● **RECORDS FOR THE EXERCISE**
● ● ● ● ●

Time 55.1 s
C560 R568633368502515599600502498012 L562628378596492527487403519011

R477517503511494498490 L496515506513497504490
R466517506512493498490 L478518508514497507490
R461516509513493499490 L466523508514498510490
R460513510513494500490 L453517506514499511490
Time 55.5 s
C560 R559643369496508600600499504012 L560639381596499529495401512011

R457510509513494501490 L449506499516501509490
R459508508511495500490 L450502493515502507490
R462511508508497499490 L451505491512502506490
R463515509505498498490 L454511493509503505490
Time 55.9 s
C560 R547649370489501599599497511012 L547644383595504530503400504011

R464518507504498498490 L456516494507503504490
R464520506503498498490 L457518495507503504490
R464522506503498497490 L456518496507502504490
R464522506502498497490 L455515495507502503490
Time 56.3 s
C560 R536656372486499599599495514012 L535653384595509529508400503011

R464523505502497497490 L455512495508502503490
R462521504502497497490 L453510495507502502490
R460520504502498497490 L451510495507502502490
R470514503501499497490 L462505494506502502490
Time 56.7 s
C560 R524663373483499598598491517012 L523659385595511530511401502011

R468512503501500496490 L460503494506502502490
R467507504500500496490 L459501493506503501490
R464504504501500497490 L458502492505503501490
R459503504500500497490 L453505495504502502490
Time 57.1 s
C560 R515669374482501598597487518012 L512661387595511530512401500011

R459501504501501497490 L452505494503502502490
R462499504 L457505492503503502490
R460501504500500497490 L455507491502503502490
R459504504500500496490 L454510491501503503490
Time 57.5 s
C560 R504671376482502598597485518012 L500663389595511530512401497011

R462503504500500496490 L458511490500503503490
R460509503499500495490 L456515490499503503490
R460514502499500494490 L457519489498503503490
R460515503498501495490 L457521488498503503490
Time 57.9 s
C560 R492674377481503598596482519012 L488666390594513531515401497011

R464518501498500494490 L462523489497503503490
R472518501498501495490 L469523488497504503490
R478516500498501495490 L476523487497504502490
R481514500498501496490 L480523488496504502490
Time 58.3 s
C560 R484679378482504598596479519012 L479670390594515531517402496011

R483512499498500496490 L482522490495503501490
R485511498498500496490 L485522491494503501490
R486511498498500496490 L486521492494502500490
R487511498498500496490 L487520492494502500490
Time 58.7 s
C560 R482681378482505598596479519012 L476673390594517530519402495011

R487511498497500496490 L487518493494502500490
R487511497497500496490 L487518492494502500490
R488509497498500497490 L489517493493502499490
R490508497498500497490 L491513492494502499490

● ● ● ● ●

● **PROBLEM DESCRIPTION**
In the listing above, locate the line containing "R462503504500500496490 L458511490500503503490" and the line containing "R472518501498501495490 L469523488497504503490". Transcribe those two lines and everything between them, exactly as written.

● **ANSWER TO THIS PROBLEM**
R462503504500500496490 L458511490500503503490
R460509503499500495490 L456515490499503503490
R460514502499500494490 L457519489498503503490
R460515503498501495490 L457521488498503503490
Time 57.9 s
C560 R492674377481503598596482519012 L488666390594513531515401497011

R464518501498500494490 L462523489497503503490
R472518501498501495490 L469523488497504503490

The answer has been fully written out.